On the other hand, I can place objects on the grid in very special thought-out patterns that are ordered in a special way. It may be difficult to describe the positions and orientations of the objects using the cartesian coordinates. However, given the symmetries associated with the object placement, I can perhaps find a special system of coordinates,
X1' and X2', X1'' and X2'', etc., for mathematically expressing the positions and orientations of the objects--along with relatedness among the objects. If the objects are all long, and if they are all generally oriented with their long directions at less than 45 degrees with respect to the cartesian X2 direction, the new X2' and X2'', etc., coordinates would be special as compared to the X1, X1', X1'', etc.

The 4-dimensional positive definite manifold with 4-D objects populating the manifold, lying along 4-D world lines should be viewed the same way.

These statements are invariant statements of physics; they do not depend on describing the timelike dimension using a "time" parameter. (For example, we can describe spacetime using null coordinates, which replace the timelike coordinate and one spacelike coordinate with a pair of null coordinates. But physically spacetime is still the same, just described differently.)

But, they were arbitrarily chosen. And without time as a parameter, along world lines, you are left without a physically understood picture of reality. It's easy to talk about time as the 4th dimension (or some ill-defined mixture of space and time), but in reality no one has the foggiest idea what that means physically. However, a 4-dimensional space with time passing as a parameter as some aspect of the observer moves along the 4th spatial dimension at the speed of light--is a concept that can be envisioned. Without 4 spatial dimensions, you really don't know what you've got for reality--except as an abstract mathematical description.

So, the 4-D manifold we live in is different, *physically*, than a 4-D space-space with a 4-D positive definite metric.

No. I agree that you can model physics with the Minkowski metric. But, that seems arbitrary and contrived. And it gives us a physical picture that is really not comprehensible (on one really knows what it means to have time as a physical dimension). So, in that sense the Minkowski manifold is different from what we live in.

We don't need an R4 manifold other than positive definite with a Euclidean orthonormal basis chart. The coordinate space we live in can be obtained through coordinate transformations.

You can't model the former with the latter.

Why can't you do it with coordinate transformations? We do it with curves on a sheet of paper all of the time. We start with cartesian coordinates and then draw in hyperbolic curves and affine coordinates, etc.

I'm not sure I understand what you mean by this.

We use parametric equations all the time--for example, to describe motion of projectiles in 3-D space, i.e., Y(t) and X(t). Time is just a parameter along the world lines in exactly the same sense.

No, this is wrong.
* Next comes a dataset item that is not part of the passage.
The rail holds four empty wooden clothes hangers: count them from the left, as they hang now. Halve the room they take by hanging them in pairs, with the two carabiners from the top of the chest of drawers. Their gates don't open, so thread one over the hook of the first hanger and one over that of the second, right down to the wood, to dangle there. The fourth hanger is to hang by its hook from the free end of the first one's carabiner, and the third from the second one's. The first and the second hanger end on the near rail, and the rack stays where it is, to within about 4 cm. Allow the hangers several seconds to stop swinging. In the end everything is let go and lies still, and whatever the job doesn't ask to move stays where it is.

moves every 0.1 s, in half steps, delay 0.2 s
What the different SR cross-sections show us is that four *spacetime* dimensions must be available--three spacelike and one timelike (or, alternatively, as I said above, two spacelike and two null, which is physically the same thing). The different SR cross sections are *inconsistent* with there being four *spatial* dimensions, because the SR cross sections require a Minkowski metric, i.e., not positive definite. This is a genuine physical difference; you can't handwave it away.

Time is not needed at all to describe the 4-dimensional universe populated with 4-dimensional objects. Although, it is useful in computing distances along world lines, since obervers are "moving" along world lines at c. But, from the "birds eye view" you alluded to in an earlier post, you can remove consciousness from the observers (which are, from the "birds" view, after all, just 4-D objects) and the super hyperspace "bird" just sees a static 4-dimensional structure. It would never occur to the "bird" that he would need anything other than an R4 manifold with an orthonormal basis set along with appropriate transformations to describe what he is viewing.

 

[PatrickPowers]

We can describe spacetime using null coordinates, which replace the timelike coordinate and one spacelike coordinate with a pair of null coordinates.

I find this most intriguing. Might you offer a reference?

 

[PeterDonis]

About general invariance.. it is synonymous to diffeomorphism invariance isn't it.. although other physicists use diffeo morph to mean background independence (no prior geometry). Which do you use?

By "general covariance" I mean, as I said in a previous post, that you can describe spacetime using any coordinates you like. Since transformations between different coordinate systems are diffeomorphisms, this definition of general covariance is equivalent to diffeomorphism invariance of physical laws; i.e., valid physical laws must be expressible in a form that is diffeomorphism invariant. GR meets this requirement since it expresses all physical laws in terms of tensors and other geometric objects, which are diffeomorphism invariant.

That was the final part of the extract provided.